This paper presents a systematic theoretical and empirical comparison of learning algorithms for Harmonic Grammar (HG) and Optimality Theory (OT), using Czech word order as a test case. The authors extract a corpus of 2,955 simple transitive declarative sentences from the Prague Dependency Treebank, each annotated with grammatical functions (subject, verb, object) and information‑structure markers (topic, contrastive topic, focus). They define a set of twelve binary alignment constraints: six constraints align the subject, verb, and object to the left or right edge of the sentence, and six align the three information‑structure markers similarly.

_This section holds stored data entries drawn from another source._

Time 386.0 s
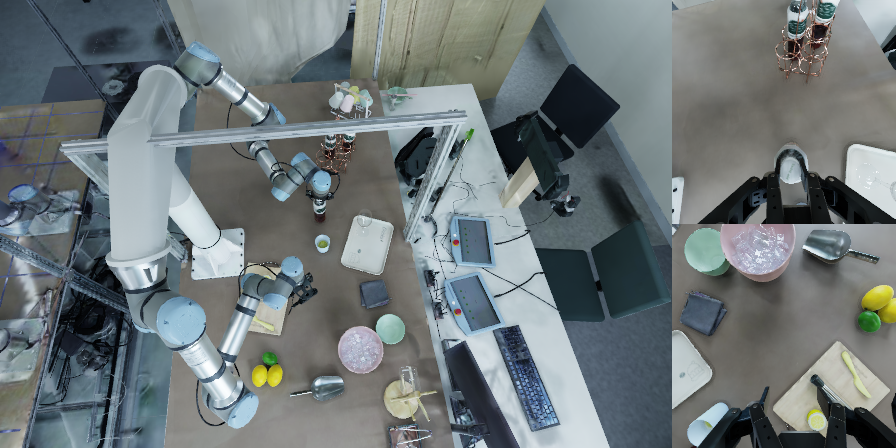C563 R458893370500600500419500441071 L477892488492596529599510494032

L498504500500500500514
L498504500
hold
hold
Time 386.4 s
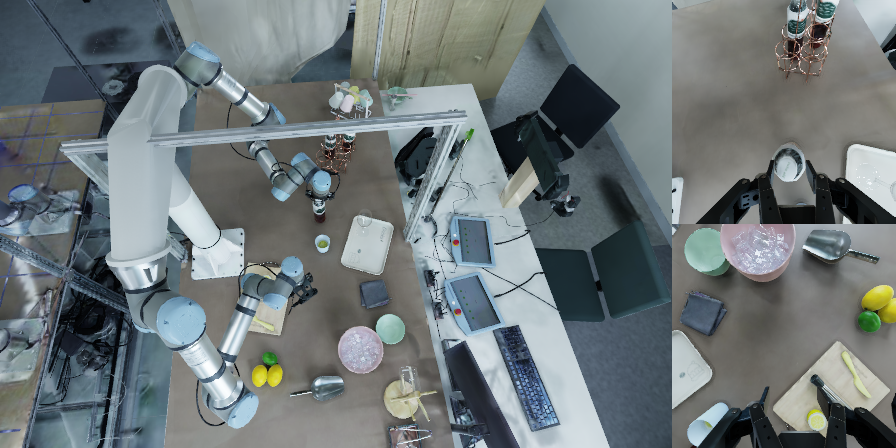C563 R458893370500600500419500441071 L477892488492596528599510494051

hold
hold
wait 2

Three learning algorithms are evaluated: (1) the online perceptron, which learns real‑valued constraint weights for an HG; (2) the Gradual Learning Algorithm (GLA), the classic OT learner that incrementally adjusts a hierarchical ranking of constraints; and (3) a Maximum Entropy (MaxEnt) model, which treats the constraints as features and learns a probability distribution over candidate word orders in a batch fashion.

The perceptron updates weights after each training example, rewarding the correct candidate and penalizing competing candidates, thereby allowing lower‑weight constraints to “gang‑up” on higher‑weight ones. The GLA, by contrast, maintains a strict ranking; lower‑ranked constraints can never outweigh higher‑ranked ones, even cumulatively. MaxEnt provides a probabilistic baseline but does not model incremental learning.

Experimental results show that the HG learned by the perceptron achieves about 84 % accuracy on a held‑out test set, close to the theoretical upper bound of roughly 87 % derived from the information available in the data. The OT grammar learned by GLA reaches only about 78 % accuracy, while MaxEnt attains around 80 %. The performance gap is attributed to the “ganging‑up” effect: in many instances, several low‑weight alignment constraints collectively favor a word order that would be ruled out by the strict OT hierarchy. Moreover, the HG model captures the observed distribution of word‑order variation far more faithfully than either OT or MaxEnt, which tend to misestimate the probabilities of less frequent orders.

The authors argue that these findings demonstrate two key points. First, HG’s additional expressive power—numeric weighting of constraints—provides a measurable advantage for modeling syntactic phenomena that involve interaction between grammatical structure and discourse‑level information. Second, the perceptron’s online nature aligns well with theories of human language acquisition, offering a simple yet effective computational model of incremental grammar learning.

Beyond the immediate results, the paper contributes to the broader field by extending learnability research—traditionally focused on phonology—to the syntax domain, and by showing that HG can be empirically superior to OT even when both are trained on the same data and constraints. The work suggests future directions such as incorporating richer constraint sets, handling more complex sentence structures, and testing the approach on other languages with free or flexible word order.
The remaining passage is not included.